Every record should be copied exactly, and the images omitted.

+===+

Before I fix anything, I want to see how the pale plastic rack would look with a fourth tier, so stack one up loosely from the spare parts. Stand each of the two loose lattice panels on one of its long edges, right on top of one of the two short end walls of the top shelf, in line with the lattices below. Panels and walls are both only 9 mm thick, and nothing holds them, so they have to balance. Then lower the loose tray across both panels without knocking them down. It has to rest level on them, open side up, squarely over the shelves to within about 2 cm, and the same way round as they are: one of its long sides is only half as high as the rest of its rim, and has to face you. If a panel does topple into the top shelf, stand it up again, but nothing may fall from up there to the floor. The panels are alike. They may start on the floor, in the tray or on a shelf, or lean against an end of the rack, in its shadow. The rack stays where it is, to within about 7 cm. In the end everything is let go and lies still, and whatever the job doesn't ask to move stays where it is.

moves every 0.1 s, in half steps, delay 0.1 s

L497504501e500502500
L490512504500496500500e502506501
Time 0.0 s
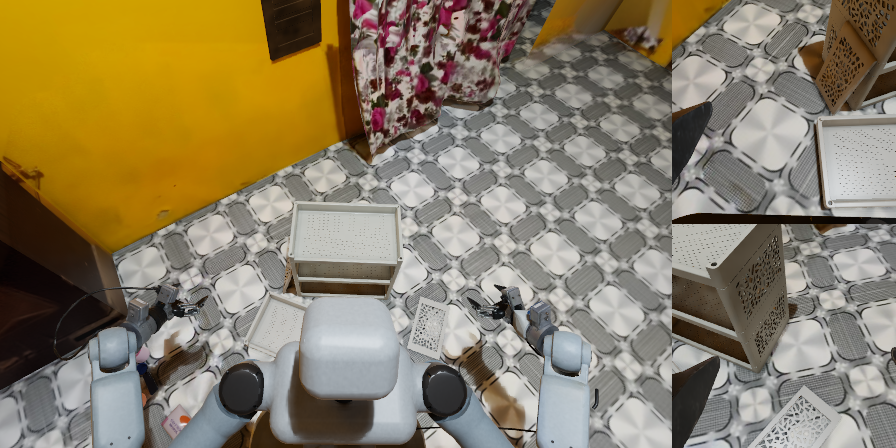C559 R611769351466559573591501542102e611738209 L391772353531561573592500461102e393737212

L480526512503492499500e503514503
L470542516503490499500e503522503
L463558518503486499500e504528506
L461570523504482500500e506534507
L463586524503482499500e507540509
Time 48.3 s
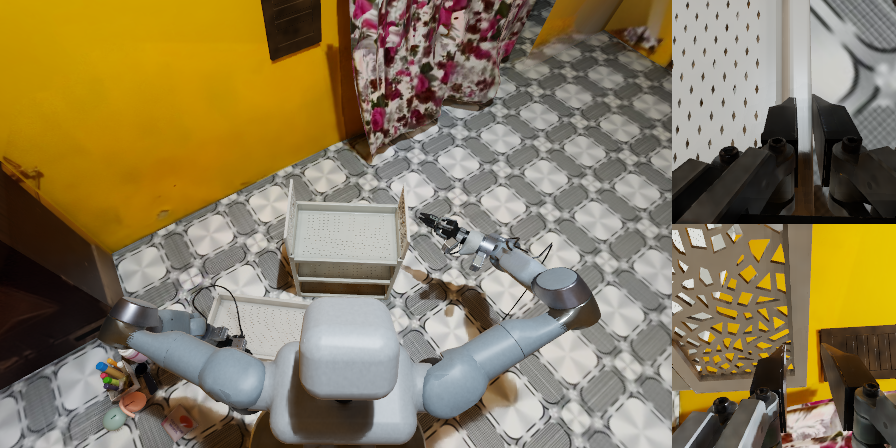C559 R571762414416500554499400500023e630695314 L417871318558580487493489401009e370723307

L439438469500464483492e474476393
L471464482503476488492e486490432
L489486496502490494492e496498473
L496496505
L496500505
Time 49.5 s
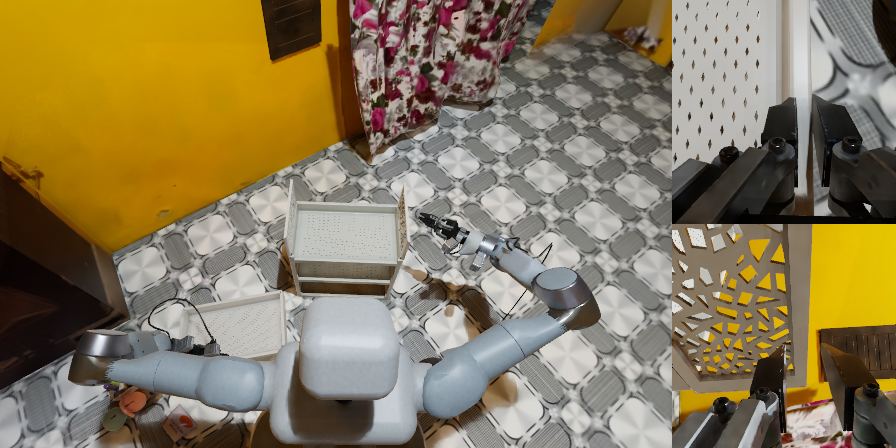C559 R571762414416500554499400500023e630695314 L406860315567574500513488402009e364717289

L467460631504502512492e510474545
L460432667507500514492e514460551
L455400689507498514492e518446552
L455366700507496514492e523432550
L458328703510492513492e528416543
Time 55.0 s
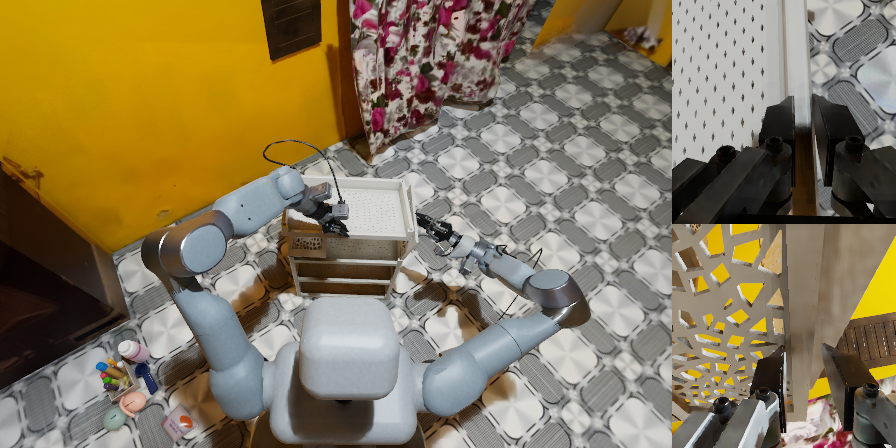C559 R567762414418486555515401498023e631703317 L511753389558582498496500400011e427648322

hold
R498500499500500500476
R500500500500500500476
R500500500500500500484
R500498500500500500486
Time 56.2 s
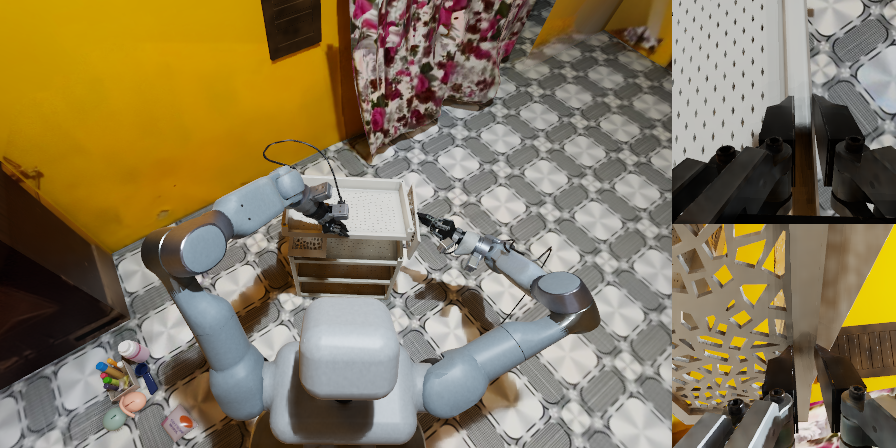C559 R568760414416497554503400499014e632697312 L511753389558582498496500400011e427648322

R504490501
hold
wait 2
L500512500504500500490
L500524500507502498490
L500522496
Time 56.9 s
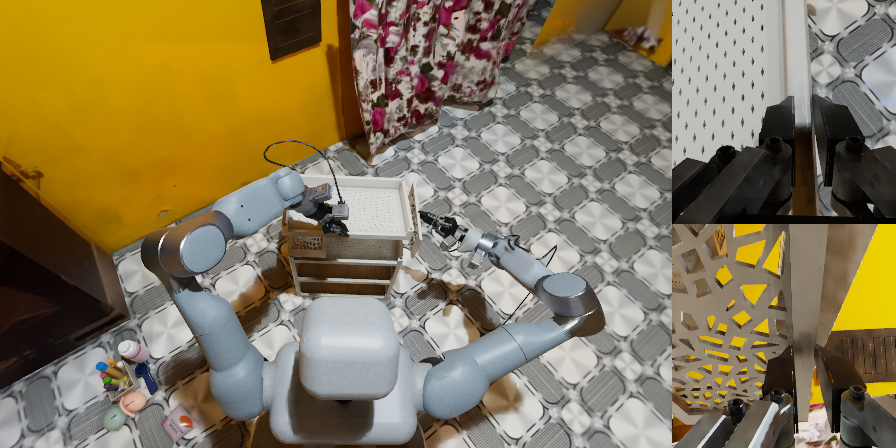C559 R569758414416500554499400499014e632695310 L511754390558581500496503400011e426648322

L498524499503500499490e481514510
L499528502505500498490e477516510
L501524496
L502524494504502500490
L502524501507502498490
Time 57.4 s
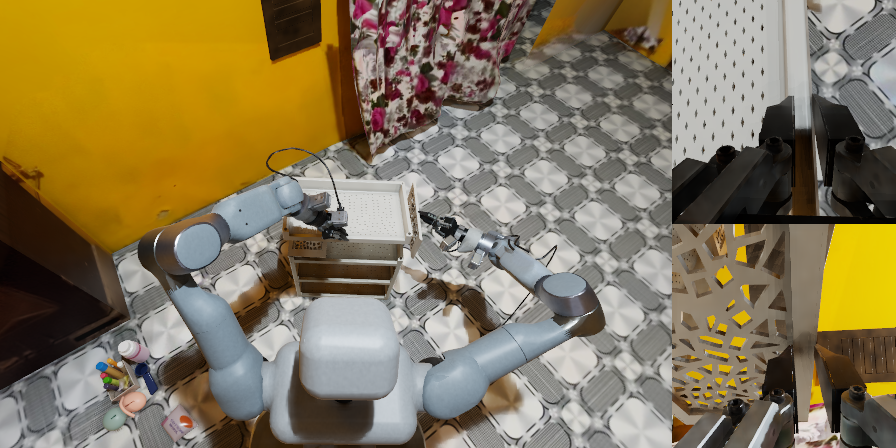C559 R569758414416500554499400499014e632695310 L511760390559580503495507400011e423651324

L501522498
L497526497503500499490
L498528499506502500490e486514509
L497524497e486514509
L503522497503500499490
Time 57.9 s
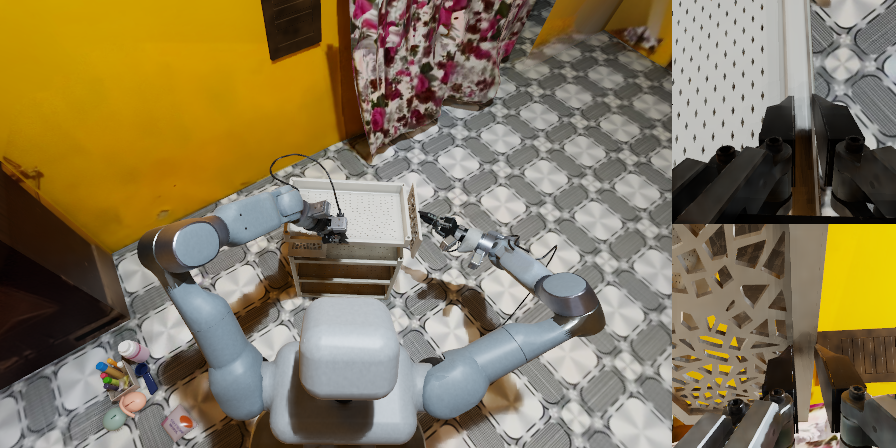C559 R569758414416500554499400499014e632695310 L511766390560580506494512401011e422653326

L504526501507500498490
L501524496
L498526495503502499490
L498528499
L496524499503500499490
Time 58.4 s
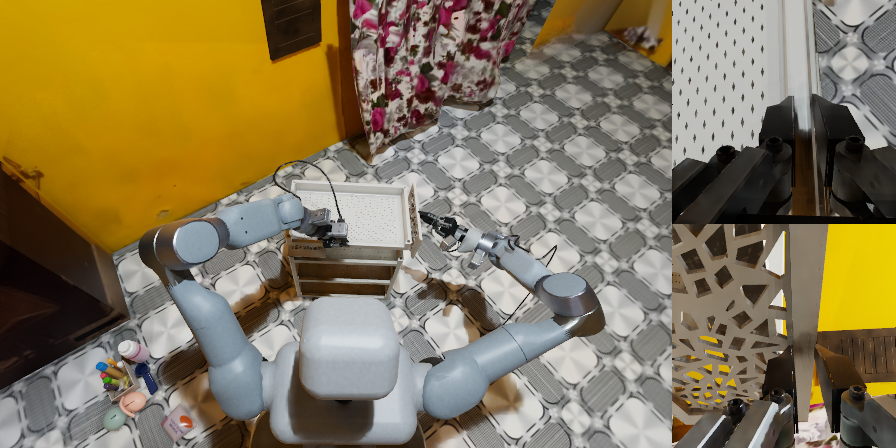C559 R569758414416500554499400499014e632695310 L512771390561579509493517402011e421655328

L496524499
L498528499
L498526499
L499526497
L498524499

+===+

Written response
Before I fix anything, I want to see how the pale plastic rack would look with a fourth tier, so stack one up loosely from the spare parts. Stand each of the two loose lattice panels on one of its long edges, right on top of one of the two short end walls of the top shelf, in line with the lattices below. Panels and walls are both only 9 mm thick, and nothing holds them, so they have to balance. Then lower the loose tray across both panels without knocking them down. It has to rest level on them, open side up, squarely over the shelves to within about 2 cm, and the same way round as they are: one of its long sides is only half as high as the rest of its rim, and has to face you. If a panel does topple into the top shelf, stand it up again, but nothing may fall from up there to the floor. The panels are alike. They may start on the floor, in the tray or on a shelf, or lean against an end of the rack, in its shadow. The rack stays where it is, to within about 7 cm. In the end everything is let go and lies still, and whatever the job doesn't ask to move stays where it is.

moves every 0.1 s, in half steps, delay 0.1 s

L497504501e500502500
L490512504500496500500e502506501
Time 0.0 s
C559 R611769351466559573591501542102e611738209 L391772353531561573592500461102e393737212

L480526512503492499500e503514503
L470542516503490499500e503522503
L463558518503486499500e504528506
L461570523504482500500e506534507
L463586524503482499500e507540509
Time 48.3 s
C559 R571762414416500554499400500023e630695314 L417871318558580487493489401009e370723307

L439438469500464483492e474476393
L471464482503476488492e486490432
L489486496502490494492e496498473
L496496505
L496500505
Time 49.5 s
C559 R571762414416500554499400500023e630695314 L406860315567574500513488402009e364717289

L467460631504502512492e510474545
L460432667507500514492e514460551
L455400689507498514492e518446552
L455366700507496514492e523432550
L458328703510492513492e528416543
Time 55.0 s
C559 R567762414418486555515401498023e631703317 L511753389558582498496500400011e427648322

hold
R498500499500500500476
R500500500500500500476
R500500500500500500484
R500498500500500500486
Time 56.2 s
C559 R568760414416497554503400499014e632697312 L511753389558582498496500400011e427648322

R504490501
hold
wait 2
L500512500504500500490
L500524500507502498490
L500522496
Time 56.9 s
C559 R569758414416500554499400499014e632695310 L511754390558581500496503400011e426648322

L498524499503500499490e481514510
L499528502505500498490e477516510
L501524496
L502524494504502500490
L502524501507502498490
Time 57.4 s
C559 R569758414416500554499400499014e632695310 L511760390559580503495507400011e423651324

L501522498
L497526497503500499490
L498528499506502500490e486514509
L497524497e486514509
L503522497503500499490
Time 57.9 s
C559 R569758414416500554499400499014e632695310 L511766390560580506494512401011e422653326

L504526501507500498490
L501524496
L498526495503502499490
L498528499
L496524499503500499490
Time 58.4 s
C559 R569758414416500554499400499014e632695310 L512771390561579509493517402011e421655328

L496524499
L498528499
L498526499
L499526497
L498524499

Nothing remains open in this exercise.